SM: What are you currently working on? What’s next for you as a translator?
BRM: I’ve just finished working on the edits of Michele Mari’s novel Verdigris, which probably gripped me more than any other contemporary novel when I read it for the first time (and I continued to find it completely entrancing while rereading and translating it). That will be published by And Other Stories in January 2024, while Mari’s short story collection You, Bleeding Childhood will come out first, in July 2023; I’m really looking forward to his books finally becoming available to anglophone readers, and translating him has meant a lot to me. Now I’ll be focusing on Walter Siti’s Paradise Overload (Troppi paradisi in Italian), thanks to an NEA Fellowship. There’s no publisher for that project yet, but the novel is truly a masterpiece, in my opinion. It’s one of those books for which there’s a before and after, in the sense that it really changed the literary landscape in Italy, especially in terms of autofiction, but also for contemporary queer writing and fiction dealing with mass media.

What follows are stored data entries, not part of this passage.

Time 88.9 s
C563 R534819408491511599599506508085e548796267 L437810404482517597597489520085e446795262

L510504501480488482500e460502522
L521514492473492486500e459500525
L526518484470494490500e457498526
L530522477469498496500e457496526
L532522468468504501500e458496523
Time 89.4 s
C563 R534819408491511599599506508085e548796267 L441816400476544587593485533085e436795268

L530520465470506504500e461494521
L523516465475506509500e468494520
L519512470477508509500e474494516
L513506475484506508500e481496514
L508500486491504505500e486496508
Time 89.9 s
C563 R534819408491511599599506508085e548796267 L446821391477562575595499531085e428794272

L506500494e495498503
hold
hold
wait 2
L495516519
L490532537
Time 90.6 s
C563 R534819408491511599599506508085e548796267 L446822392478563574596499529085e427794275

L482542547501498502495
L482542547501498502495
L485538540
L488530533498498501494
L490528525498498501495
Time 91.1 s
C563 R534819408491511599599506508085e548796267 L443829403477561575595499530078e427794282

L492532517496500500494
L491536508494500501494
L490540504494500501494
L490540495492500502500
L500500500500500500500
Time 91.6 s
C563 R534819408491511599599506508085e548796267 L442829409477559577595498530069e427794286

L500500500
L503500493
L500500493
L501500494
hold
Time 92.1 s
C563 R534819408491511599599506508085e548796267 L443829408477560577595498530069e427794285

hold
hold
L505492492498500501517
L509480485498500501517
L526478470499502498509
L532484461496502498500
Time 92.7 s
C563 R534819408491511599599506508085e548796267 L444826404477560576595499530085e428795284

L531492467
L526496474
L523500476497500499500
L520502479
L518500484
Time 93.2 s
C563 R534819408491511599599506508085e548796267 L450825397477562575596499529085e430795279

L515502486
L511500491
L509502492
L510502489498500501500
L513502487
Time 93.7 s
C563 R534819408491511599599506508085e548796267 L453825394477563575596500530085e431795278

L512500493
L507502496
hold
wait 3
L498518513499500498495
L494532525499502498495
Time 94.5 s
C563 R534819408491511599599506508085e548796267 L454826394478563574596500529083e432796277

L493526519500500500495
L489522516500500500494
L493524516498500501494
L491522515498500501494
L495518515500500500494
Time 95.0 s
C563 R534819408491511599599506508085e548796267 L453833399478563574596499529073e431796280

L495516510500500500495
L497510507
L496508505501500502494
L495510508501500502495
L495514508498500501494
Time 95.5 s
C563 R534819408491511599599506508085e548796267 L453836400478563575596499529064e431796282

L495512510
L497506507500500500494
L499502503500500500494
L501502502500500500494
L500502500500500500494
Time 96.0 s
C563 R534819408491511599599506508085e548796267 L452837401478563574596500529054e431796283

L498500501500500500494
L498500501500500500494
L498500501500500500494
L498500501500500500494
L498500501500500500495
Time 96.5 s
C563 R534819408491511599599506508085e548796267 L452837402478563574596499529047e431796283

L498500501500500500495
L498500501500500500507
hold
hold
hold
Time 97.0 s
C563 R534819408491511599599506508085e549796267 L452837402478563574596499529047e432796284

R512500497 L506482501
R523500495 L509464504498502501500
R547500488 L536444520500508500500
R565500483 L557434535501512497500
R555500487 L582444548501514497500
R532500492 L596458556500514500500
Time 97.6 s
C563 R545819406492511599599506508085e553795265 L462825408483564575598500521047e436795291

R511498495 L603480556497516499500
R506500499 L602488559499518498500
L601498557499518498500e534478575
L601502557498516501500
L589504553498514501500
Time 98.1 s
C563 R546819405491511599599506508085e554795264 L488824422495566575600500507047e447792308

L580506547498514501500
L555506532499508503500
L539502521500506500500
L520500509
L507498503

SM: One last question. What advice do you have for emerging translators?
BRM: I’d definitely suggest applying for translation grants; it’s an obvious suggestion, but I should say that they’ve been incredibly helpful for me and that I always thought my chances were very slim when applying. My biggest piece of advice, though, is to focus on the authors you truly enjoy reading. Even if they’re difficult writers, that enjoyment generally makes the process worth it as a translator. Critical and commercial success does not always “translate”—at the end of the day, when evaluating authors and books, nothing is as objective as your own subjective appreciation of the work.
SM: What great advice! Grazie!
This was encouraging for me as a Italian to English literary translator. Our paths are parallel in other ways too. I have always focused on the authors I enjoy reading, and that is good advice! Congratualtions on all of your success!